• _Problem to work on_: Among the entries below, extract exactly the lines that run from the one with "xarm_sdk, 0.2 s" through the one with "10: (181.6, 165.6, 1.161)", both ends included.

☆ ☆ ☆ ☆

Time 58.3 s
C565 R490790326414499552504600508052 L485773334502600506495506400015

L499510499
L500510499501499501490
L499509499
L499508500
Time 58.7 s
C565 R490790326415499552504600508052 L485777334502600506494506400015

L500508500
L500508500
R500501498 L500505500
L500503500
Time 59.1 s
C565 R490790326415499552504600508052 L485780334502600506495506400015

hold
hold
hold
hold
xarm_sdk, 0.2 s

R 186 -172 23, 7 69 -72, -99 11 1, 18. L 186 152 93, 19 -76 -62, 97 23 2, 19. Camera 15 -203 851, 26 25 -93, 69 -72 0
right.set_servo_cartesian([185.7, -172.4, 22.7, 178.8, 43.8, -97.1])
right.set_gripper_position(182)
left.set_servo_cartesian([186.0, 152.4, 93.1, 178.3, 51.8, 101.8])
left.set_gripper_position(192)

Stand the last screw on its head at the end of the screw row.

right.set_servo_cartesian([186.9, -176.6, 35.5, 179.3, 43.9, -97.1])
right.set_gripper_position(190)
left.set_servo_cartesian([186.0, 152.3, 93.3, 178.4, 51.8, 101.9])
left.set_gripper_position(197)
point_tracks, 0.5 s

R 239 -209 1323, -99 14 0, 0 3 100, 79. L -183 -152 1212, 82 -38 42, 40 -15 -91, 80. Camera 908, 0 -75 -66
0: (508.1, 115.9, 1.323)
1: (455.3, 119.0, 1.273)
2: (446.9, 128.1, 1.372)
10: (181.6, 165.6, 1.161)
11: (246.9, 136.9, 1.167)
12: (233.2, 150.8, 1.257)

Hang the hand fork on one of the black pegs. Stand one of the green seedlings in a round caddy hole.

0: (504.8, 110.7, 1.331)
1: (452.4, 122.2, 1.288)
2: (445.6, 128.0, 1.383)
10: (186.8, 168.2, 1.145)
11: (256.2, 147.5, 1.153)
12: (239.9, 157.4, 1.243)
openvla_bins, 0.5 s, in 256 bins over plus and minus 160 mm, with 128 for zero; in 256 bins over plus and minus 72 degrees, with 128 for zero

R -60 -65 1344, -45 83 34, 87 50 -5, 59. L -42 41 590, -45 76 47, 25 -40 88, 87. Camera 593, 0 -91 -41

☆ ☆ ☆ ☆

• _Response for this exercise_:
xarm_sdk, 0.2 s

R 186 -172 23, 7 69 -72, -99 11 1, 18. L 186 152 93, 19 -76 -62, 97 23 2, 19. Camera 15 -203 851, 26 25 -93, 69 -72 0
right.set_servo_cartesian([185.7, -172.4, 22.7, 178.8, 43.8, -97.1])
right.set_gripper_position(182)
left.set_servo_cartesian([186.0, 152.4, 93.1, 178.3, 51.8, 101.8])
left.set_gripper_position(192)

Stand the last screw on its head at the end of the screw row.

right.set_servo_cartesian([186.9, -176.6, 35.5, 179.3, 43.9, -97.1])
right.set_gripper_position(190)
left.set_servo_cartesian([186.0, 152.3, 93.3, 178.4, 51.8, 101.9])
left.set_gripper_position(197)
point_tracks, 0.5 s

R 239 -209 1323, -99 14 0, 0 3 100, 79. L -183 -152 1212, 82 -38 42, 40 -15 -91, 80. Camera 908, 0 -75 -66
0: (508.1, 115.9, 1.323)
1: (455.3, 119.0, 1.273)
2: (446.9, 128.1, 1.372)
10: (181.6, 165.6, 1.161)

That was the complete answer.